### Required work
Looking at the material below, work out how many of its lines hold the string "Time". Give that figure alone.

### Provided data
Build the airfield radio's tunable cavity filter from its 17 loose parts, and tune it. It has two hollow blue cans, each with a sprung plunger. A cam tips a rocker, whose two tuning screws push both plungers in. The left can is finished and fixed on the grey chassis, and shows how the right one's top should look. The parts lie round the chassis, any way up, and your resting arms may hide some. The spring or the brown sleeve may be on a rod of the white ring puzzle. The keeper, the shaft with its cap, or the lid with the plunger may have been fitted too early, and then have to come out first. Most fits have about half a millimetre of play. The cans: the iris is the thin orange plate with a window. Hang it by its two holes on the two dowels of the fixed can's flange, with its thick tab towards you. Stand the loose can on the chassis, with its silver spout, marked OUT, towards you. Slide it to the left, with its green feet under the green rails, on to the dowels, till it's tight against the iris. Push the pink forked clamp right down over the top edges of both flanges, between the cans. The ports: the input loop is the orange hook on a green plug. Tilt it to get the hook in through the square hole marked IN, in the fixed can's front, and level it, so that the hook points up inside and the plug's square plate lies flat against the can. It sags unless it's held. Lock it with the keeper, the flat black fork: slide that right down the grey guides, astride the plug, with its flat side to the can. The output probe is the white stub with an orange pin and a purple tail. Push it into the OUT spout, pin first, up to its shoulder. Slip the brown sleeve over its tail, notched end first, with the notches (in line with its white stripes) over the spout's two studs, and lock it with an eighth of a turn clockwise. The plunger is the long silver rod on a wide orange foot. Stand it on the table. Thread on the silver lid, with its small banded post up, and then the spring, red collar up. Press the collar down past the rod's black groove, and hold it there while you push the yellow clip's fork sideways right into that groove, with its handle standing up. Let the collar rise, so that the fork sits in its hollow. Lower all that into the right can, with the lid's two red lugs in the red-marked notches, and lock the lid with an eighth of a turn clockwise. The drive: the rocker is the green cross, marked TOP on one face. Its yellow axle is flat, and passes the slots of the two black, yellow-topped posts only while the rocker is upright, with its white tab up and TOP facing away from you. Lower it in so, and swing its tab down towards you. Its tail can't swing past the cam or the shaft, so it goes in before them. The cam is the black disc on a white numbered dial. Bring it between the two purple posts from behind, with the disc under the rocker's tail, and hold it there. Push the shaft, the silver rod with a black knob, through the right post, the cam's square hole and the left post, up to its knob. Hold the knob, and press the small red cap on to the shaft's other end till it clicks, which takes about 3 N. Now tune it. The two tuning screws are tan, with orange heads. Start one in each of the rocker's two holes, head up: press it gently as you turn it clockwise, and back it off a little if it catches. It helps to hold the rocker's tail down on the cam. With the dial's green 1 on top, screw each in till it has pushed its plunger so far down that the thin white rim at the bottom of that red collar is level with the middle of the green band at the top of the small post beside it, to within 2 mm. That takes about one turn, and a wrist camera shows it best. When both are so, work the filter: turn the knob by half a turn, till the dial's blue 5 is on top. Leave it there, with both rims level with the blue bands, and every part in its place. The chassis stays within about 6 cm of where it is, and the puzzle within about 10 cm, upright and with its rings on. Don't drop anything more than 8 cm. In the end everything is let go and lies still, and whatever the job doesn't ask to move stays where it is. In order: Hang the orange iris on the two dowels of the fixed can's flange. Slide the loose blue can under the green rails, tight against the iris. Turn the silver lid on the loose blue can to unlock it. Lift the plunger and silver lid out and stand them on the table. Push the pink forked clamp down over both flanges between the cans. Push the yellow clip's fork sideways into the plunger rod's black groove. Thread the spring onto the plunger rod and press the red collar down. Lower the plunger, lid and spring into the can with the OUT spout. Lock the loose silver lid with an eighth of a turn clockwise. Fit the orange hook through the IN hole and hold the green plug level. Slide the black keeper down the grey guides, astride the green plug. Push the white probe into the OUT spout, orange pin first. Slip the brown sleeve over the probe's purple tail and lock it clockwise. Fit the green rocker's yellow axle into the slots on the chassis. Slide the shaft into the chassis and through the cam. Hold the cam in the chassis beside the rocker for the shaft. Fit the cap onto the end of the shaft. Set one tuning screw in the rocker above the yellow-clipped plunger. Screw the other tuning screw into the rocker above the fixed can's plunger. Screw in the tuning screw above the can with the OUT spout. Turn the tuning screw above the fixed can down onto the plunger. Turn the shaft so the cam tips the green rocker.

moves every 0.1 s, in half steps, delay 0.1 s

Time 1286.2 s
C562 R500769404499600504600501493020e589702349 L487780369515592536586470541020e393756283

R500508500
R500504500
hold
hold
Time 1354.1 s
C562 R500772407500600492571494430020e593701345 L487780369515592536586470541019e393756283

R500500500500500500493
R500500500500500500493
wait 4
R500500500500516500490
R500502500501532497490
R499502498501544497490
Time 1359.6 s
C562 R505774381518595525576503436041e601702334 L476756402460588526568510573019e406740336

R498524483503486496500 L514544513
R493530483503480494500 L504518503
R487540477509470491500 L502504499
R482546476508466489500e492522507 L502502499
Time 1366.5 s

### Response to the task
4